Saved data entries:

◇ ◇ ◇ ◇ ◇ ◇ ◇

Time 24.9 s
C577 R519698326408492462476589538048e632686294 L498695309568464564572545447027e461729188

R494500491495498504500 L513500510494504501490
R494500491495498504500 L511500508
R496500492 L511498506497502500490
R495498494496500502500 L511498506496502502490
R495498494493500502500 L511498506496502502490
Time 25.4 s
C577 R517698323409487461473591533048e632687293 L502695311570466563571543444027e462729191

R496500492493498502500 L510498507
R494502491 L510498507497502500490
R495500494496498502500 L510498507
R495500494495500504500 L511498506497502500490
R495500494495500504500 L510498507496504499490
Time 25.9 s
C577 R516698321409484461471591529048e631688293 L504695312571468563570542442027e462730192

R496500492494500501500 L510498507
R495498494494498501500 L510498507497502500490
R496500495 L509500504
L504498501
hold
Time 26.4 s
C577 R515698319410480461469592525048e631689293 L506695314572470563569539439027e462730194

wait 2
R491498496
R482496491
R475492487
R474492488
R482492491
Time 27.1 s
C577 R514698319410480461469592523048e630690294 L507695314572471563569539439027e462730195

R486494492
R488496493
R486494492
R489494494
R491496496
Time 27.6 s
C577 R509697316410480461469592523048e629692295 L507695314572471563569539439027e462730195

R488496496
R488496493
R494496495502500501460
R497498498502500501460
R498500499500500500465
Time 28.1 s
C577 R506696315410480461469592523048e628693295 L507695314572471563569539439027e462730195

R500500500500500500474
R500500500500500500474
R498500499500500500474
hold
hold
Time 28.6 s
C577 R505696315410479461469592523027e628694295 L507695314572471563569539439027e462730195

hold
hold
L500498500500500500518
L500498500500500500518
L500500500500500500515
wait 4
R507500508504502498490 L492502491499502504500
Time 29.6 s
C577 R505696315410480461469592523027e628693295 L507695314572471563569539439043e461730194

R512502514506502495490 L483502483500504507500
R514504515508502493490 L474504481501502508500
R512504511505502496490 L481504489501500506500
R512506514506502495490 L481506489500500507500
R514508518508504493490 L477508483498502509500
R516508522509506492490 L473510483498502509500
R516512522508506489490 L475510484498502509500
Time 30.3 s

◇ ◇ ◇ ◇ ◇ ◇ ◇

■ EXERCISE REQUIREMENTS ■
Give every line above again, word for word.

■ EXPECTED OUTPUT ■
Time 24.9 s
C577 R519698326408492462476589538048e632686294 L498695309568464564572545447027e461729188

R494500491495498504500 L513500510494504501490
R494500491495498504500 L511500508
R496500492 L511498506497502500490
R495498494496500502500 L511498506496502502490
R495498494493500502500 L511498506496502502490
Time 25.4 s
C577 R517698323409487461473591533048e632687293 L502695311570466563571543444027e462729191

R496500492493498502500 L510498507
R494502491 L510498507497502500490
R495500494496498502500 L510498507
R495500494495500504500 L511498506497502500490
R495500494495500504500 L510498507496504499490
Time 25.9 s
C577 R516698321409484461471591529048e631688293 L504695312571468563570542442027e462730192

R496500492494500501500 L510498507
R495498494494498501500 L510498507497502500490
R496500495 L509500504
L504498501
hold
Time 26.4 s
C577 R515698319410480461469592525048e631689293 L506695314572470563569539439027e462730194

wait 2
R491498496
R482496491
R475492487
R474492488
R482492491
Time 27.1 s
C577 R514698319410480461469592523048e630690294 L507695314572471563569539439027e462730195

R486494492
R488496493
R486494492
R489494494
R491496496
Time 27.6 s
C577 R509697316410480461469592523048e629692295 L507695314572471563569539439027e462730195

R488496496
R488496493
R494496495502500501460
R497498498502500501460
R498500499500500500465
Time 28.1 s
C577 R506696315410480461469592523048e628693295 L507695314572471563569539439027e462730195

R500500500500500500474
R500500500500500500474
R498500499500500500474
hold
hold
Time 28.6 s
C577 R505696315410479461469592523027e628694295 L507695314572471563569539439027e462730195

hold
hold
L500498500500500500518
L500498500500500500518
L500500500500500500515
wait 4
R507500508504502498490 L492502491499502504500
Time 29.6 s
C577 R505696315410480461469592523027e628693295 L507695314572471563569539439043e461730194

R512502514506502495490 L483502483500504507500
R514504515508502493490 L474504481501502508500
R512504511505502496490 L481504489501500506500
R512506514506502495490 L481506489500500507500
R514508518508504493490 L477508483498502509500
R516508522509506492490 L473510483498502509500
R516512522508506489490 L475510484498502509500
Time 30.3 s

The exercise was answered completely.